The supposedly objective evidence an Anchorage Daily News-ProPublica story posits as proof that the late Alaska Lt. Gov. Byron Mallott traumatized the former director of law enforcement for the Fairbanks-based Tanana Chiefs Conference doesn’t appear to show what those news organizations claim it does.

They report a “spike” in the heart rate of former director Jody Potts shows she was deeply troubled when the married Democrat two years ago told her that, according to her story, “ever since I met you. I’ve been physically attracted to you, and I hope that’s reciprocated.”

A screenshot of the heart-rate data, however, displays not one but two points of elevation, and neither would constitute a spike for an athlete seriously training for Ironman triathlon as Potts was at the time. The 115 beats per minute maximum shown on the screenshot of Potts’ monitor would correspond to a Zone 1 training level on the five-zone system for heart-monitor training.

Polar, a major manufacturer of heart-rate watches and heart monitors, describes the “intensity” of Zone 1 as  “very light.” It corresponds to a walk and is what serious athletes would consider “recovery training” after real, heart-stressing workouts.

Most noticeable, however, is there are two – not one – of these elevations in Potts’ heart-rate data. The thumb-size screengrab used by ADN/ProPublica makes it difficult to determine when exactly they occur, but the first clearly comes before 4 p.m., when Potts heads for a meeting with Mallott in an upscale Anchorage hotel, and the second comes near 5 p.m., possibly when she leaves the hotel.

The compression of the heart rate data over a 20-hour time period makes it impossible to tell the exact timing of the two peaks or how quickly they rise from Potts’ normal, daily heart rate of from  65 to around 100 beats per minute (bpm).

A downtown stroll?

The account of the day Potts provided ADN-ProPublica (she has not responded to a request for an interview with this website) says that she was at a meeting of Walker’s advisory council on tribal relations at the Atwood Building downtown in the state’s largest city when Mallott invited her to his hotel room in October 2018.

The Atwood meeting ended at 3:30 p.m. The ADN-ProPublica story reports Potts saying she met with Mallott at the hotel about six blocks away around 4 p.m. The data on her heart-rate monitor is what would be expected if she walked the six blocks from the Atwood to the Hotel Captain Cook.

The ADN-ProPublica story does not say how Potts got to the hotel or how she left, but it does say that “as she walked across the tile floors of the Hotel Captain Cook, her phone pinged with two texts from Mallott.”

Strangely, the 3:30 to 4 p.m. timeline reported in the story is out of sync with a screenshot of part of that ext exchange Potts had with Mallott to ask him what room he was in on the seventh floor. The text Potts shared with ADN-ProPublica outlining Mallott’s messages as she reportedly walked down the entry floor corridor in the Cook are recorded at 3:38 p.m. – eight minutes after the meeting adjourned at the Atwood.

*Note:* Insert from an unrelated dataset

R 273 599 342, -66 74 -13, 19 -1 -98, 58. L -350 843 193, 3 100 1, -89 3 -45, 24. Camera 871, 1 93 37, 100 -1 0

That is about how much time it might take someone to walk from the Atwood to the Cook. The scale on the heart-monitor print out Potts provided the ADN-ProPublica makes it impossible to tell exactly whether her heart rate rose between 3:30 and 3.38, but it clearly peaks after 3 p.m. and before 4 p.m.

After the latter hour, it drops down below 70 bpm. Such a drop would be consistent with Potts riding the elevator to the seventh floor of the Cook and then sitting down to chat with Mallott as the story says she did:

“She sat on a chair facing the window; Mallott sat on a small couch.”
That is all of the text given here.